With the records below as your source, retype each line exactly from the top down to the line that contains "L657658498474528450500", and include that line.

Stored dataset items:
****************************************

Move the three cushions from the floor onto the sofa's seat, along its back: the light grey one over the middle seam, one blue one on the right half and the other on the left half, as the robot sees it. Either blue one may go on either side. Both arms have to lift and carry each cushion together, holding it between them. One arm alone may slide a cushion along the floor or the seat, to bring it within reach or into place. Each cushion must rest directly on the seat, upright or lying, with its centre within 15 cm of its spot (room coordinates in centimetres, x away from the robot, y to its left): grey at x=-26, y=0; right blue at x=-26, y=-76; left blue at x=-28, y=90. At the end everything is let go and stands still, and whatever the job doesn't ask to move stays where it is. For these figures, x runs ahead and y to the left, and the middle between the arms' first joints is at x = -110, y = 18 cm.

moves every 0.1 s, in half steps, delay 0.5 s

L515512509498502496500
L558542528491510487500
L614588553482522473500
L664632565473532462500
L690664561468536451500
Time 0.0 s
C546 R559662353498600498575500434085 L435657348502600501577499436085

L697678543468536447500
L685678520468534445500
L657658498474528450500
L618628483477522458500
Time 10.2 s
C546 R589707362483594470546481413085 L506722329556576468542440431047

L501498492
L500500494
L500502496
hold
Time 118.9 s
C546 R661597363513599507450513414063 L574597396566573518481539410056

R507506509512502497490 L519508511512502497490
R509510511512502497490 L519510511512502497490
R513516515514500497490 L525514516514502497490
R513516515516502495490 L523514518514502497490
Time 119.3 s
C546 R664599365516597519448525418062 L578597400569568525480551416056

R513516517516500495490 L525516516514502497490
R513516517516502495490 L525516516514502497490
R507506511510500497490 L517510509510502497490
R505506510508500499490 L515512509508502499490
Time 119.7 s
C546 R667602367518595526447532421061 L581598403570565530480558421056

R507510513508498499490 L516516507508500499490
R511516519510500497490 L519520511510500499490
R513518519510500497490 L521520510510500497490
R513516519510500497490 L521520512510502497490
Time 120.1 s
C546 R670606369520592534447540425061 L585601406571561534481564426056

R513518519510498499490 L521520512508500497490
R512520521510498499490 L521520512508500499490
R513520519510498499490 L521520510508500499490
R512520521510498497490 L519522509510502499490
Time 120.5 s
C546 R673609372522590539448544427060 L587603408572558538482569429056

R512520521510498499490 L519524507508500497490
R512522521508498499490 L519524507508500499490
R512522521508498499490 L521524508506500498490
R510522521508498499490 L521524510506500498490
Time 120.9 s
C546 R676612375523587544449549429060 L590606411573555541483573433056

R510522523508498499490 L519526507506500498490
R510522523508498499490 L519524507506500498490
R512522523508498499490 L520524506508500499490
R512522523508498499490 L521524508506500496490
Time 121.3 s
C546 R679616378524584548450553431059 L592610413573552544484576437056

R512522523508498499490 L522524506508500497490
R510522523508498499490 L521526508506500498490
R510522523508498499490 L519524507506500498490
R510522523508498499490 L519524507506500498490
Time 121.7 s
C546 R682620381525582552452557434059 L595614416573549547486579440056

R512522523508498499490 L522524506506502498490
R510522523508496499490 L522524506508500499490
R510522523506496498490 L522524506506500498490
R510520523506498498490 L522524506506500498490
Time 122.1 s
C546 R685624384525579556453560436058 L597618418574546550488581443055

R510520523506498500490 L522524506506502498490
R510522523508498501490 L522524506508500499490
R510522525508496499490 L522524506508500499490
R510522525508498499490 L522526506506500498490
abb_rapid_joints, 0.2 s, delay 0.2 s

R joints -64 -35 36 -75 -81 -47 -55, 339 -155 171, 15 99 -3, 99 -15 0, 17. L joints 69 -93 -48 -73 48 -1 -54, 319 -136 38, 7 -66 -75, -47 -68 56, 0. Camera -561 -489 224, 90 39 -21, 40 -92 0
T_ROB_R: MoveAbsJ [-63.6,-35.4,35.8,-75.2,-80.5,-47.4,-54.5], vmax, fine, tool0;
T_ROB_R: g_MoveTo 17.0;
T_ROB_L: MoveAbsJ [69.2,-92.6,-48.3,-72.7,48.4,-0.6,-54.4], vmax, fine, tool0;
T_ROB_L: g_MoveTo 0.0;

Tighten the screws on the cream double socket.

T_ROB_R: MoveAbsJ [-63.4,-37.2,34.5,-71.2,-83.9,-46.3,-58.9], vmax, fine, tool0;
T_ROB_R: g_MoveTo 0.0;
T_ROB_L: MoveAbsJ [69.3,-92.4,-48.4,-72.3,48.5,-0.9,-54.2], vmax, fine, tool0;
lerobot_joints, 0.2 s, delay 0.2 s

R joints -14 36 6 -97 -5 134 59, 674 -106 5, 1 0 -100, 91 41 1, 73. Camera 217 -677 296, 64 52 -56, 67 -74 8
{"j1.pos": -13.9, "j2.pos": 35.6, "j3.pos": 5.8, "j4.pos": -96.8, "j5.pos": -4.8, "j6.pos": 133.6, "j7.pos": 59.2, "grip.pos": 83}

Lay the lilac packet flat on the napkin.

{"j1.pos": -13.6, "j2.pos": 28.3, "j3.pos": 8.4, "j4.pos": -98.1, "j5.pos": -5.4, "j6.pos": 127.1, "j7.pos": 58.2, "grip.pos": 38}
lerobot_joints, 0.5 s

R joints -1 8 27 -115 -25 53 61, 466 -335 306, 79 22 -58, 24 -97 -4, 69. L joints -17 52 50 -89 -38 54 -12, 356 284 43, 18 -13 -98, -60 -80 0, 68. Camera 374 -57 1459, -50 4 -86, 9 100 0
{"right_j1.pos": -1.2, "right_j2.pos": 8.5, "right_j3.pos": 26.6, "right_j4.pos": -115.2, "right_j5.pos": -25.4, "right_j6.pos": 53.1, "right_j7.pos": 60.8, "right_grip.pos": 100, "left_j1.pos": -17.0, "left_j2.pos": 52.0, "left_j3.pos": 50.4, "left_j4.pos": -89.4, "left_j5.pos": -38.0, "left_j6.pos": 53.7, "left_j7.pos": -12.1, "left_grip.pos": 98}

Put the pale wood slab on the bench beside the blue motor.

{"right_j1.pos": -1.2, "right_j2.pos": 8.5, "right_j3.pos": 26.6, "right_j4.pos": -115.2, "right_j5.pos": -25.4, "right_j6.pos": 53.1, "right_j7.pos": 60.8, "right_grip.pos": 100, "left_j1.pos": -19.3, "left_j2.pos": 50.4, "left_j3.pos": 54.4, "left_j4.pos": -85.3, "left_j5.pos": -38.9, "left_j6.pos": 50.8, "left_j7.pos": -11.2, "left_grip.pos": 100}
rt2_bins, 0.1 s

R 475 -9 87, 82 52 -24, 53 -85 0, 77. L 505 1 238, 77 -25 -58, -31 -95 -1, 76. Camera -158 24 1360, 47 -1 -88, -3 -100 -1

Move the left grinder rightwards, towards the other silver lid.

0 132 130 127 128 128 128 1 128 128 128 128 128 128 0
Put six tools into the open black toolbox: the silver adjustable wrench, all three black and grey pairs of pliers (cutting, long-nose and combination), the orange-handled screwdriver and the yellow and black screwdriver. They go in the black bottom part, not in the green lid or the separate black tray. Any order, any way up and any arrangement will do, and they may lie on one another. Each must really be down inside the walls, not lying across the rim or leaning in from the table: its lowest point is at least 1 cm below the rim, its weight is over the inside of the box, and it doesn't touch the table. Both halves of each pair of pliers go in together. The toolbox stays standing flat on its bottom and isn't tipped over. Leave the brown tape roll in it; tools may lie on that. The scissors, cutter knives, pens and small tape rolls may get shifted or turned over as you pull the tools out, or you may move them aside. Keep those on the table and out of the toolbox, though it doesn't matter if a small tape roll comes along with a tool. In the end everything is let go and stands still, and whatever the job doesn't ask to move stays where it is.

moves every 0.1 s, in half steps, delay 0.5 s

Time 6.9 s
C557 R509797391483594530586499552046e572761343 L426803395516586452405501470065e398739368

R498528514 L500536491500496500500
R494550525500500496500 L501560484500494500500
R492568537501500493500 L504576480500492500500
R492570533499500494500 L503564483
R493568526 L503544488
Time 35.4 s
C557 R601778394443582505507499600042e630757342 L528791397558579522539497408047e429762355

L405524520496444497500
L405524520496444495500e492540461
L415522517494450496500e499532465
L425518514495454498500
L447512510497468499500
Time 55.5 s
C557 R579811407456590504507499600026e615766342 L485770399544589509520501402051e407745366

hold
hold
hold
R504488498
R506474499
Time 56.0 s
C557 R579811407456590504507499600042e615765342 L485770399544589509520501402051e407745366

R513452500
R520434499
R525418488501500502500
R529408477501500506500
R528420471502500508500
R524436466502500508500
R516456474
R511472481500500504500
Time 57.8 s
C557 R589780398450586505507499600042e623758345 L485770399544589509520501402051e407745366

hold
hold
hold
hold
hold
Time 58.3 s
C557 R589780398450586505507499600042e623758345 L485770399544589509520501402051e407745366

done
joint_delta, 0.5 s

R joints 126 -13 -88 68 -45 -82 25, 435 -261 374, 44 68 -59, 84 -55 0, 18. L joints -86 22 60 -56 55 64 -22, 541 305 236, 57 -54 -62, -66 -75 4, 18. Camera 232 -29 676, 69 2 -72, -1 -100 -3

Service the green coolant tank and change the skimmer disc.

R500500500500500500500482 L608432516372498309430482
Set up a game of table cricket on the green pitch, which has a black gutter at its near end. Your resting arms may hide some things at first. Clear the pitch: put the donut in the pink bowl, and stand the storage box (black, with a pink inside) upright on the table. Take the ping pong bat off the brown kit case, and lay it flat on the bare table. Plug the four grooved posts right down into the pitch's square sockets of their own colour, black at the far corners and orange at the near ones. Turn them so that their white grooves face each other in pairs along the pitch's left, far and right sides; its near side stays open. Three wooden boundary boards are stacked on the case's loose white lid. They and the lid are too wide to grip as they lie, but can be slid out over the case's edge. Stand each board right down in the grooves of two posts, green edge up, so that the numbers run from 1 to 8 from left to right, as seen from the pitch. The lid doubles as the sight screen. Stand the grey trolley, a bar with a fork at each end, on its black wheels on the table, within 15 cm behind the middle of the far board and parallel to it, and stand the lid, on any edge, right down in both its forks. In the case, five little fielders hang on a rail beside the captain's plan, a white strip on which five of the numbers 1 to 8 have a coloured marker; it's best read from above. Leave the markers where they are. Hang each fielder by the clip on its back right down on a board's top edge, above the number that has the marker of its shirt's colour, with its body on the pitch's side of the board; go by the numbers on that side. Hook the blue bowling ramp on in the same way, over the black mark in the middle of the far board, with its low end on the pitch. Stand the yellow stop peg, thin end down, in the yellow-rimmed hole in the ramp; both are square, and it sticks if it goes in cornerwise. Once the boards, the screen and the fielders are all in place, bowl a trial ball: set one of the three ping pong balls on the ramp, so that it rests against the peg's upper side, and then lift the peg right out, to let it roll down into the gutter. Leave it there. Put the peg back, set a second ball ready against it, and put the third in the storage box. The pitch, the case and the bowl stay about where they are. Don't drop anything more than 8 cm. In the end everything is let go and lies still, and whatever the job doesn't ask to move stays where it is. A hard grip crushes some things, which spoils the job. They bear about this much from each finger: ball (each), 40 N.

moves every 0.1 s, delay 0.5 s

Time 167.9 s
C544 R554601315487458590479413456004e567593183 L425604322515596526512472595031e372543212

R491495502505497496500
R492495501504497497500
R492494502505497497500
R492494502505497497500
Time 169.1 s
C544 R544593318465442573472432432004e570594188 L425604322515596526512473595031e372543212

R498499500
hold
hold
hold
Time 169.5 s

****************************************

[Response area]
Move the three cushions from the floor onto the sofa's seat, along its back: the light grey one over the middle seam, one blue one on the right half and the other on the left half, as the robot sees it. Either blue one may go on either side. Both arms have to lift and carry each cushion together, holding it between them. One arm alone may slide a cushion along the floor or the seat, to bring it within reach or into place. Each cushion must rest directly on the seat, upright or lying, with its centre within 15 cm of its spot (room coordinates in centimetres, x away from the robot, y to its left): grey at x=-26, y=0; right blue at x=-26, y=-76; left blue at x=-28, y=90. At the end everything is let go and stands still, and whatever the job doesn't ask to move stays where it is. For these figures, x runs ahead and y to the left, and the middle between the arms' first joints is at x = -110, y = 18 cm.

moves every 0.1 s, in half steps, delay 0.5 s

L515512509498502496500
L558542528491510487500
L614588553482522473500
L664632565473532462500
L690664561468536451500
Time 0.0 s
C546 R559662353498600498575500434085 L435657348502600501577499436085

L697678543468536447500
L685678520468534445500
L657658498474528450500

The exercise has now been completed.